Drug of the hour: Clindamycin
The efficacy of clindamycin in GAS infection is independent of the size of the inoculum or the stage of bacterial growth. Additionally, the drug suppresses both synthesis of bacterial toxin and release of penicillin-binding proteins that are involved in cell-wall synthesis and degradation. Clindamycin also has a longer post-antibiotic effect compared to that of β-lactam antibiotics. It enhances phagocytosis of GAS by inhibiting M-protein synthesis—observations that are based on animal and in vitro studies. It is also postulated that the effectiveness of clindamycin may be related to its ability to modulate host immune response.

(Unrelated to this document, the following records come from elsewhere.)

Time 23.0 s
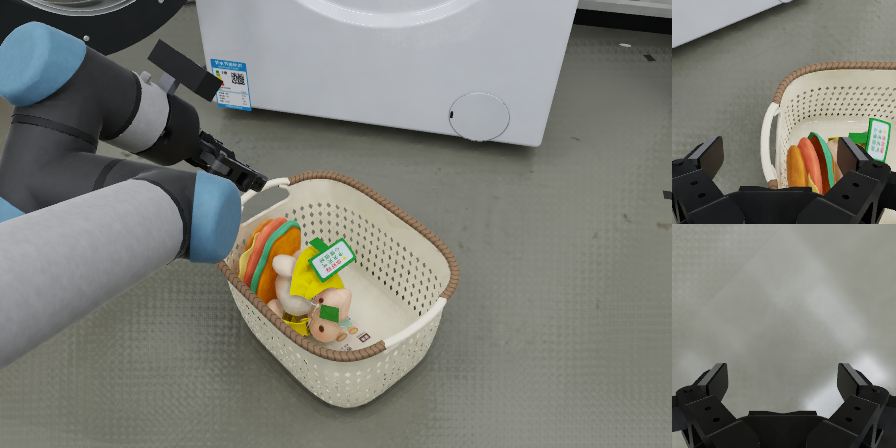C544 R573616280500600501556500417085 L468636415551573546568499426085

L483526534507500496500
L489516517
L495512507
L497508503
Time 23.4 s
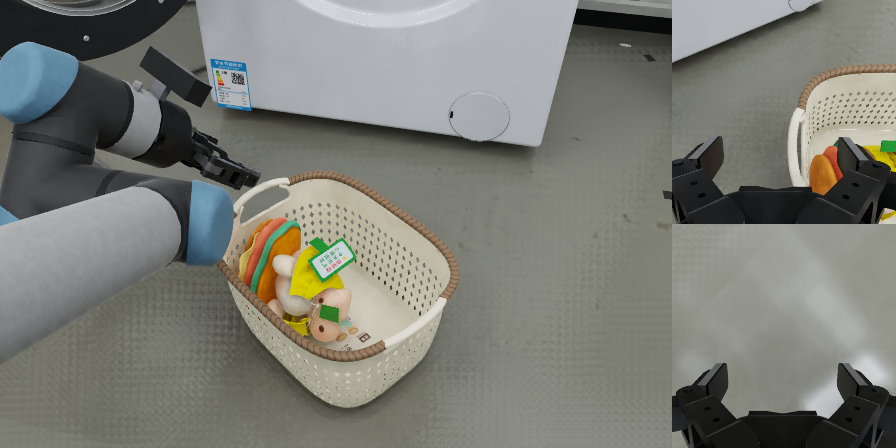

Because the minimum inhibitory concentration of penicillin has remained relatively unchanged for GAS isolates in the past eight decades, penicillin, 250,000 U/kg/day to a maximum of 24 million U every 24 hours, is recommended to attain a CSF level of 1 μg/mL. The usual empiric choice of a third-generation cephalosporin to cover more common bacteria that cause meningitis does suffice to treat GAS, although it is advisable to tailor therapy with antibiotics specific to GAS.3 (For a discussion of selecting antibiotics empirically, read What bug, which drug? Optimizing empiric antimicrobial therapy).
A minute of your time, please!
Except for residual, but improving, left hemiparesis, the patient's clinical course has been unremarkable since he was discharged from the children's hospital and returned to your practice. In accordance with recommendations made by the Centers for Disease Control and Prevention for invasive GAS disease among household contacts of index patients, no other of the boy's family members were screened, or offered chemoprophylaxis, for GAS.
To sum up: GAS is rare in the era of antibiotics. Always take a few minutes, however—10, say?—to consider it as a cause of meningitis that is associated with recurrent otitis media and mastoiditis.